Short-billed Dowitcher, Cayman Brac. Credit: Matthew Southgate.
Acadian Flycatcher, Little Cayman. Credit: Matthew Southgate.
Summer Tanager, Grand Cayman. Credit: Matthew Southgate.
Celebrating Birds
By Morgan Golden-Ebanks
Photographs by Matthew Southgate
Throughout October and November, migratory birds are making their way south to Mexico, Central and South America, and the Caribbean. Migratory Bird Day fell on 11 October this year, with bird lovers across the region focusing their advocacy on making the spaces humans inhabit more bird friendly, and raising awareness about the challenges migratory birds face from human activities, including urban development. The campaign has advocated for both strategic urban planning and conservation efforts that ensure birds are safe and welcome in human communities.
One way to protect migratory birds is to replant native grasses and flowers that have been mowed, and trees that have been chopped down, helping to restore important sources of food and places of rest. This is particularly urgent in cities where the diversity of life is not usually welcomed, and concrete deserts have come to dominant the landscape.
Protect Now, Plant Later
Planting native vegetation is necessary, but it’s only one solution to conserving Caymanians that just happen to be nonhumans.
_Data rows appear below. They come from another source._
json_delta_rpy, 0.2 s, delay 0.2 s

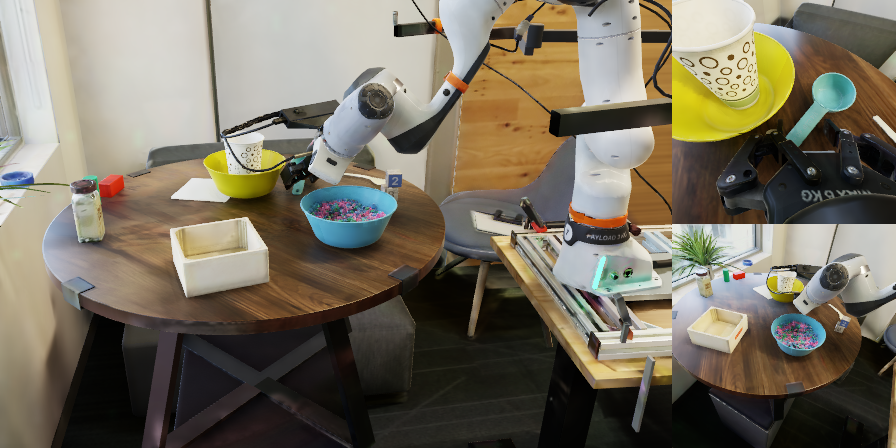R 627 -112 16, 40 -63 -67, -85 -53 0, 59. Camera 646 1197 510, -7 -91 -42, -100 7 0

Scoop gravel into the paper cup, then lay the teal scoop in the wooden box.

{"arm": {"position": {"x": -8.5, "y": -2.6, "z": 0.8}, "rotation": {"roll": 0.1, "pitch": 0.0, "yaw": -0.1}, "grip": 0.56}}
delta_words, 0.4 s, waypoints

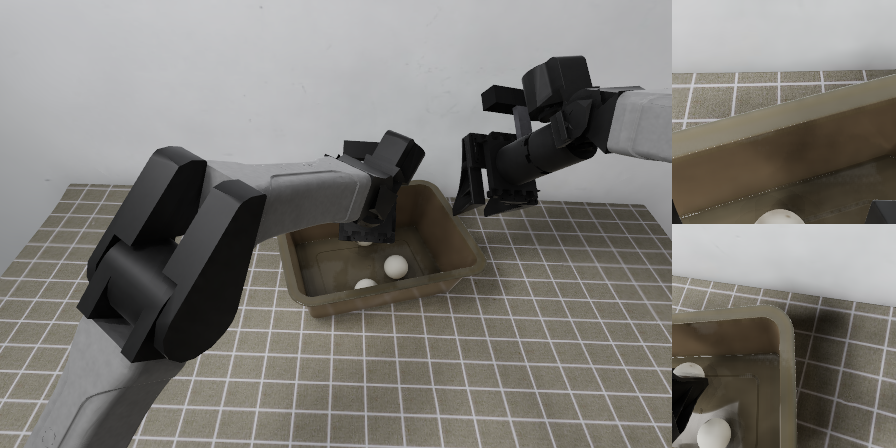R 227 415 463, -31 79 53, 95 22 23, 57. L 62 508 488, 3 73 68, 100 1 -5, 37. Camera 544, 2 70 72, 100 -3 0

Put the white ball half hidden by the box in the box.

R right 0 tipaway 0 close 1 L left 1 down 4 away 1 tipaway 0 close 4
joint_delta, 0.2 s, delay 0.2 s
Communities of plants and their occupants are often removed and replaced by individuals that have no home here. Even when native vegetation is replanted, the specific set of possibilities for life to emerge in that particular space is lost.
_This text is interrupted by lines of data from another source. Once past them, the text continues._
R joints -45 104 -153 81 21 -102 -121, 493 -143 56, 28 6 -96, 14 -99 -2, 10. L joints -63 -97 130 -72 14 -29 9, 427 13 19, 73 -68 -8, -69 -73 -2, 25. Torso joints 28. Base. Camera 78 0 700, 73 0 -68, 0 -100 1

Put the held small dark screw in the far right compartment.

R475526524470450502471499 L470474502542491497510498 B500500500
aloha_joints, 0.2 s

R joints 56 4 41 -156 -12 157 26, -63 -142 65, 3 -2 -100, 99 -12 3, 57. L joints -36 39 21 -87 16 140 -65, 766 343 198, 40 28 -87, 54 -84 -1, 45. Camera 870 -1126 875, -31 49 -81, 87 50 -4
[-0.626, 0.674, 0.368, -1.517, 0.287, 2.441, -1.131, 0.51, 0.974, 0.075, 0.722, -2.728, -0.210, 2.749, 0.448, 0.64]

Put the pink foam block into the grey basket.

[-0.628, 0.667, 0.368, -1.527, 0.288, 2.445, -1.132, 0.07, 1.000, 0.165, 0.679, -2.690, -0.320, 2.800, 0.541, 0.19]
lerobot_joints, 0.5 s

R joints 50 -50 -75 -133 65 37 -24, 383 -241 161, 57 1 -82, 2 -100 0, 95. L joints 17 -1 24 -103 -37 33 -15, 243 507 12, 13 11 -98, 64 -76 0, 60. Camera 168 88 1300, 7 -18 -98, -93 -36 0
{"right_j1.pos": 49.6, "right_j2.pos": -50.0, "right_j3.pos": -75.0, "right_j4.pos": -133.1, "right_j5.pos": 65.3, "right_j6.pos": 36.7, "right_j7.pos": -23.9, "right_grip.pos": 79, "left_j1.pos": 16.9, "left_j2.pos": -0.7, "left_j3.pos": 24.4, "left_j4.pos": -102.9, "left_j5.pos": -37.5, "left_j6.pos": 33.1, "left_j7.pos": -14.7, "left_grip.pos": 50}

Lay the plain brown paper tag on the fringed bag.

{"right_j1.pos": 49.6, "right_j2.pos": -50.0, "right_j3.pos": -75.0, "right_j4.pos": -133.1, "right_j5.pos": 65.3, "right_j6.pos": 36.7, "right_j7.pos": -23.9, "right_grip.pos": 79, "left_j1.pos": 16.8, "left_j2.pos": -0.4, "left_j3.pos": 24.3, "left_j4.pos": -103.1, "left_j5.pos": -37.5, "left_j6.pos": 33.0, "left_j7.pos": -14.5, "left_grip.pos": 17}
There is a saying that goes, “the whole is much greater than the sum of its parts” and that couldn’t be truer when it comes to our living world. When lifeforms intermingle under the sun, soil, and ocean, new relationships take shape, sometimes altering the Earth in unexpected ways.
Web of Connections
Each individual plant is connected to one another underground, sharing nutrients and sending messages through microscopic creatures and fungal networks entangled in its roots. Other plants attach themselves to the trunk of others, sending airborne signals to attract their pollinators. Some birds prefer a plant’s fruits rather than the insects that find a home in its branches.
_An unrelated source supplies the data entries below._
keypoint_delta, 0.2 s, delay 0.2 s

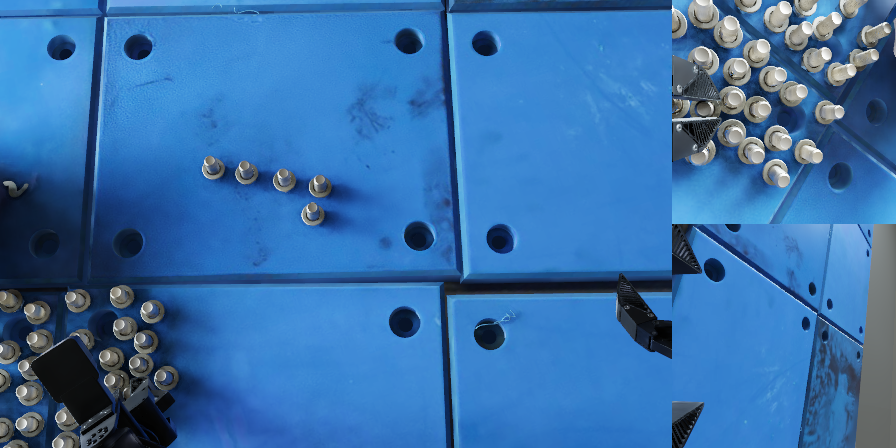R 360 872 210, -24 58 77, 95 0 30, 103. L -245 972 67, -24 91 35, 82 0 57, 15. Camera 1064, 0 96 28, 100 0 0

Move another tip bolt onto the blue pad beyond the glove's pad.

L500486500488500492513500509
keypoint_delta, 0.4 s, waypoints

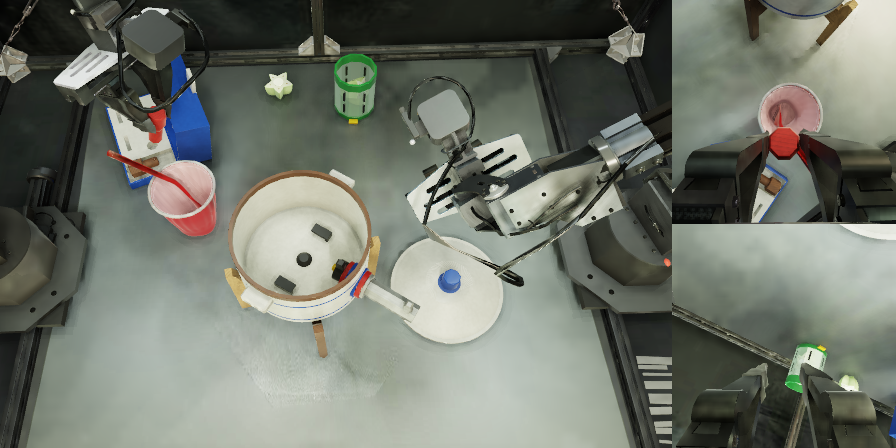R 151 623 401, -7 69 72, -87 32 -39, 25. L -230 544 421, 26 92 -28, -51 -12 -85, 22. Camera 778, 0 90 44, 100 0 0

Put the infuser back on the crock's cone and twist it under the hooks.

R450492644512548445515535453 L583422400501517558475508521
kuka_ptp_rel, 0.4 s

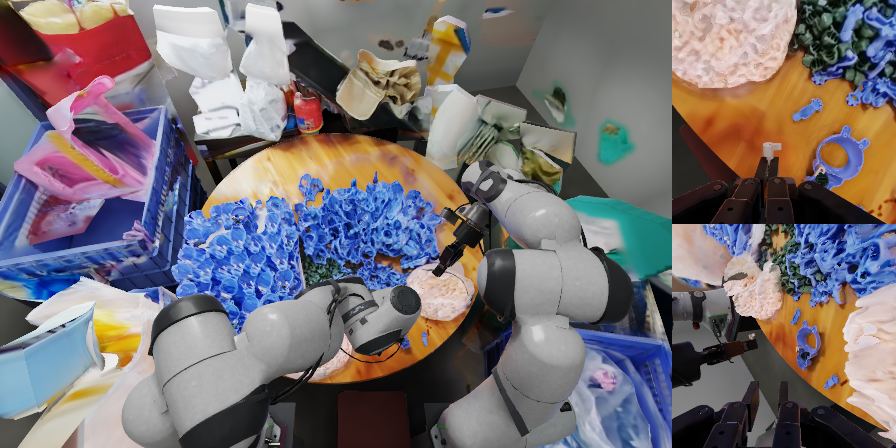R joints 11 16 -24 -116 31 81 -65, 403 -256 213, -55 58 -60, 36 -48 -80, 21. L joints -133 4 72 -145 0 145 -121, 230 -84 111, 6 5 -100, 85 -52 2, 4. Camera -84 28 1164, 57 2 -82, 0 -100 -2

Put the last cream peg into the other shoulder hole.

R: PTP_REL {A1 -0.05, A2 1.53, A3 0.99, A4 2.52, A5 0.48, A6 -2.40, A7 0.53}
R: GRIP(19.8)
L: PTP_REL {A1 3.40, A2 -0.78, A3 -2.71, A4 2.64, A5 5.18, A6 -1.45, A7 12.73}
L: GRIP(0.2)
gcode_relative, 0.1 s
As a bird flies across the landscape, they drop seeds that provide an opportunity for new life to blossom from the forest floor. Buds of leaves open to the sky, offering oxygen and medicine to whoever’s in need. At the grand scale, this forest ecosystem, with all of its living and non-living beings, regulates our climate and gives us rain, something one tree cannot do on its own. If we want to protect a tree or bird, we must protect the living communities from which they belong.
Winged Travelers
In each of Cayman’s uniquely green spaces, there are birds of all sizes, colours, and songs. Some of Cayman’s birds are home all year round, while others travel across geopolitical boundaries. Migratory birds fly long distances to spend time in different regions in search of food or their historic mating grounds. These travels happen seasonally for species like the Summer Tanager, Acadian Flycatcher, and the Short-billed Dowitcher (see photos).
In order to safeguard Cayman’s birds, we must learn about the places they feed, mate, and rear young, and protect them. Our migratory birds can be found in many places across the three Islands, from the dry forests of East End, to the high rocky cliffs of Cayman Brac. The Central Mangrove Wetland on Grand Cayman is a particularly special refuge for migratory birds. These extensive mangrove wetlands, spanning over 8,600 acres, are pulsating with life.
Local Challenges, Global Impacts
Because migratory birds rely on habitat in different countries, this can make conservation efforts very challenging. What happens when a flock that has flown 1,000 miles south from the United States, only to find that its winter-feeding ground in the Central Mangrove Wetland is gone?
Being the largest continuous wetland in the Caribbean, it is unlikely that the birds would find sufficient food to make it back North for the summer breeding season. It is likely, that ecosystems up north would be changed by their absence. This is just one example of the unfortunate circumstances that migratory birds face around the world.
Your Actions Matter
Migratory birds emphasize a broader point: our focus on protecting the individual parts without also caring for the complex whole, will not achieve much. Migratory birds also demonstrate that life on Earth does not follow the arbitrary boundaries that humans have created: what we do here has consequences for life elsewhere.
You can help by advocating for the conservation of trees and birds, but most importantly, the ecosystems that they rely on and, in turn, help shape.